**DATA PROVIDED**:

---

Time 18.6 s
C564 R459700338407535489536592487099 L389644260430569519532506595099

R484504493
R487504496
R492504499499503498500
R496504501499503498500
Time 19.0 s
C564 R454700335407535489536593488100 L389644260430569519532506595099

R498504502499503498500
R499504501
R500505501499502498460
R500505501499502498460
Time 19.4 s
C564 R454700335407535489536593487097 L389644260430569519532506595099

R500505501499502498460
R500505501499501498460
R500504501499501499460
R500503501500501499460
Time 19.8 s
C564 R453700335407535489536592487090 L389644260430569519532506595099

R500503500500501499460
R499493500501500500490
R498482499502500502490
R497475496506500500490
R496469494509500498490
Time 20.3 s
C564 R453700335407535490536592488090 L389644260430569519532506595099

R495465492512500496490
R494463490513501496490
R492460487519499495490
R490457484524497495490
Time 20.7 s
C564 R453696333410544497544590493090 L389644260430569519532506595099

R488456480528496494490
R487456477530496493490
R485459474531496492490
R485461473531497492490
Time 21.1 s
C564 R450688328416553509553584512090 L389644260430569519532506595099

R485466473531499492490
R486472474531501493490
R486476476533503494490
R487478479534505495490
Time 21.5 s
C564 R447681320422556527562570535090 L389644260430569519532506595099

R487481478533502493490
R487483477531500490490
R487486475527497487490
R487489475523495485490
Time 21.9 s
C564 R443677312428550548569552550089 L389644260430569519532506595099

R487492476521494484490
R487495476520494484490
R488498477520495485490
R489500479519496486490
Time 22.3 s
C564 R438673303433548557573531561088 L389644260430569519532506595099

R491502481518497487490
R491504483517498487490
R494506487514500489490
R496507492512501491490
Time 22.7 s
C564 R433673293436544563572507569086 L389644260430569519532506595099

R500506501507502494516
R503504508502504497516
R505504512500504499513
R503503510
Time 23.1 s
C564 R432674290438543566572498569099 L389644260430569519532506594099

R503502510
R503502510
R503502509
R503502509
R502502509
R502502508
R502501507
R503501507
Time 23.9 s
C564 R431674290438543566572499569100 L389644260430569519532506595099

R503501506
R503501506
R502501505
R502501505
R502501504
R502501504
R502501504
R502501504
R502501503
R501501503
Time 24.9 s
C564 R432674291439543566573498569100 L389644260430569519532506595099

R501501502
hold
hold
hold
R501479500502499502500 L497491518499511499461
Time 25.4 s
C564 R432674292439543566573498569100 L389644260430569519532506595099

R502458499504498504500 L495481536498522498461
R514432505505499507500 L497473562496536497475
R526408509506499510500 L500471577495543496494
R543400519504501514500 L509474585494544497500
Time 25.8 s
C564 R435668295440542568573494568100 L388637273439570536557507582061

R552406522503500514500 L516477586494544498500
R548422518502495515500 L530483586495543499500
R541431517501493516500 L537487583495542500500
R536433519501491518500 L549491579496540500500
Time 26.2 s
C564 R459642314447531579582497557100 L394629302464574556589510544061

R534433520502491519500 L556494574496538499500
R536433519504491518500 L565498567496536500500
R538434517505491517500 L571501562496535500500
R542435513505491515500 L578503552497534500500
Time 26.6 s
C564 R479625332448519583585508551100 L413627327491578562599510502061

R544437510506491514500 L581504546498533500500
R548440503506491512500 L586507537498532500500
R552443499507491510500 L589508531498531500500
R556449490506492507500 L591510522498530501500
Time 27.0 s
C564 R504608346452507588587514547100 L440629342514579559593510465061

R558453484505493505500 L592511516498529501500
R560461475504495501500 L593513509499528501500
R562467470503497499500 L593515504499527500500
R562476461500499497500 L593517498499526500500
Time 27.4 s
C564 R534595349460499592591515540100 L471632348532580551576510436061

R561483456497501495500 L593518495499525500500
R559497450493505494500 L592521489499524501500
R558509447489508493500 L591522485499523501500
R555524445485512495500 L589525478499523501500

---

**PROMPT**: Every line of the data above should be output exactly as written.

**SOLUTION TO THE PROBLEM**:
Time 18.6 s
C564 R459700338407535489536592487099 L389644260430569519532506595099

R484504493
R487504496
R492504499499503498500
R496504501499503498500
Time 19.0 s
C564 R454700335407535489536593488100 L389644260430569519532506595099

R498504502499503498500
R499504501
R500505501499502498460
R500505501499502498460
Time 19.4 s
C564 R454700335407535489536593487097 L389644260430569519532506595099

R500505501499502498460
R500505501499501498460
R500504501499501499460
R500503501500501499460
Time 19.8 s
C564 R453700335407535489536592487090 L389644260430569519532506595099

R500503500500501499460
R499493500501500500490
R498482499502500502490
R497475496506500500490
R496469494509500498490
Time 20.3 s
C564 R453700335407535490536592488090 L389644260430569519532506595099

R495465492512500496490
R494463490513501496490
R492460487519499495490
R490457484524497495490
Time 20.7 s
C564 R453696333410544497544590493090 L389644260430569519532506595099

R488456480528496494490
R487456477530496493490
R485459474531496492490
R485461473531497492490
Time 21.1 s
C564 R450688328416553509553584512090 L389644260430569519532506595099

R485466473531499492490
R486472474531501493490
R486476476533503494490
R487478479534505495490
Time 21.5 s
C564 R447681320422556527562570535090 L389644260430569519532506595099

R487481478533502493490
R487483477531500490490
R487486475527497487490
R487489475523495485490
Time 21.9 s
C564 R443677312428550548569552550089 L389644260430569519532506595099

R487492476521494484490
R487495476520494484490
R488498477520495485490
R489500479519496486490
Time 22.3 s
C564 R438673303433548557573531561088 L389644260430569519532506595099

R491502481518497487490
R491504483517498487490
R494506487514500489490
R496507492512501491490
Time 22.7 s
C564 R433673293436544563572507569086 L389644260430569519532506595099

R500506501507502494516
R503504508502504497516
R505504512500504499513
R503503510
Time 23.1 s
C564 R432674290438543566572498569099 L389644260430569519532506594099

R503502510
R503502510
R503502509
R503502509
R502502509
R502502508
R502501507
R503501507
Time 23.9 s
C564 R431674290438543566572499569100 L389644260430569519532506595099

R503501506
R503501506
R502501505
R502501505
R502501504
R502501504
R502501504
R502501504
R502501503
R501501503
Time 24.9 s
C564 R432674291439543566573498569100 L389644260430569519532506595099

R501501502
hold
hold
hold
R501479500502499502500 L497491518499511499461
Time 25.4 s
C564 R432674292439543566573498569100 L389644260430569519532506595099

R502458499504498504500 L495481536498522498461
R514432505505499507500 L497473562496536497475
R526408509506499510500 L500471577495543496494
R543400519504501514500 L509474585494544497500
Time 25.8 s
C564 R435668295440542568573494568100 L388637273439570536557507582061

R552406522503500514500 L516477586494544498500
R548422518502495515500 L530483586495543499500
R541431517501493516500 L537487583495542500500
R536433519501491518500 L549491579496540500500
Time 26.2 s
C564 R459642314447531579582497557100 L394629302464574556589510544061

R534433520502491519500 L556494574496538499500
R536433519504491518500 L565498567496536500500
R538434517505491517500 L571501562496535500500
R542435513505491515500 L578503552497534500500
Time 26.6 s
C564 R479625332448519583585508551100 L413627327491578562599510502061

R544437510506491514500 L581504546498533500500
R548440503506491512500 L586507537498532500500
R552443499507491510500 L589508531498531500500
R556449490506492507500 L591510522498530501500
Time 27.0 s
C564 R504608346452507588587514547100 L440629342514579559593510465061

R558453484505493505500 L592511516498529501500
R560461475504495501500 L593513509499528501500
R562467470503497499500 L593515504499527500500
R562476461500499497500 L593517498499526500500
Time 27.4 s
C564 R534595349460499592591515540100 L471632348532580551576510436061

R561483456497501495500 L593518495499525500500
R559497450493505494500 L592521489499524501500
R558509447489508493500 L591522485499523501500
R555524445485512495500 L589525478499523501500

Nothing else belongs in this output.